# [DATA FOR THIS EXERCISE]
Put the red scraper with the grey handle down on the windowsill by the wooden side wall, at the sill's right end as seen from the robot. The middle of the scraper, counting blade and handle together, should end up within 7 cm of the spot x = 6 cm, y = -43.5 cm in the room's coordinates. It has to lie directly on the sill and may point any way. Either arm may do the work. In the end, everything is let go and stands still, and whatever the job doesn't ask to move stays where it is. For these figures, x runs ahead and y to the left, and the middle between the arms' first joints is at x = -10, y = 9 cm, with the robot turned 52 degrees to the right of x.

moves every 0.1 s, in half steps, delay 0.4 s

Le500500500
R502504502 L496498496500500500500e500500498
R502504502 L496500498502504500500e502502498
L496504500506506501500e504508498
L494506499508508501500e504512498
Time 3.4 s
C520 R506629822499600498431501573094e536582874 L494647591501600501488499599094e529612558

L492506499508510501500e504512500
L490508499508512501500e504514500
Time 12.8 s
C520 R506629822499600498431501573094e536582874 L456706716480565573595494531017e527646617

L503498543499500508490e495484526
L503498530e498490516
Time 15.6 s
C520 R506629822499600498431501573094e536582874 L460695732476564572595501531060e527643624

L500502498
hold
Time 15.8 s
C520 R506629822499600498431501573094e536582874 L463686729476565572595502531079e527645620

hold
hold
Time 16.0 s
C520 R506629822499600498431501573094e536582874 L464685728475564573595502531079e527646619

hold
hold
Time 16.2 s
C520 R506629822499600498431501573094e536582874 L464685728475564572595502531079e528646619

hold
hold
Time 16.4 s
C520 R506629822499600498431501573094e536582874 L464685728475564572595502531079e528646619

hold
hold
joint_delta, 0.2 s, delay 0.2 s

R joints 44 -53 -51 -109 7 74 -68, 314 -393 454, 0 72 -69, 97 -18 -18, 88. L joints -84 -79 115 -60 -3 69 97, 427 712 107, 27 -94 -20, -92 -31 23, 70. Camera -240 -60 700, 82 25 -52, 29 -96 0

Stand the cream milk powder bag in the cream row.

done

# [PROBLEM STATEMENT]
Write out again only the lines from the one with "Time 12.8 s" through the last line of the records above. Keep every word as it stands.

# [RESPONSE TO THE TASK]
Time 12.8 s
C520 R506629822499600498431501573094e536582874 L456706716480565573595494531017e527646617

L503498543499500508490e495484526
L503498530e498490516
Time 15.6 s
C520 R506629822499600498431501573094e536582874 L460695732476564572595501531060e527643624

L500502498
hold
Time 15.8 s
C520 R506629822499600498431501573094e536582874 L463686729476565572595502531079e527645620

hold
hold
Time 16.0 s
C520 R506629822499600498431501573094e536582874 L464685728475564573595502531079e527646619

hold
hold
Time 16.2 s
C520 R506629822499600498431501573094e536582874 L464685728475564572595502531079e528646619

hold
hold
Time 16.4 s
C520 R506629822499600498431501573094e536582874 L464685728475564572595502531079e528646619

hold
hold
joint_delta, 0.2 s, delay 0.2 s

R joints 44 -53 -51 -109 7 74 -68, 314 -393 454, 0 72 -69, 97 -18 -18, 88. L joints -84 -79 115 -60 -3 69 97, 427 712 107, 27 -94 -20, -92 -31 23, 70. Camera -240 -60 700, 82 25 -52, 29 -96 0

Stand the cream milk powder bag in the cream row.

done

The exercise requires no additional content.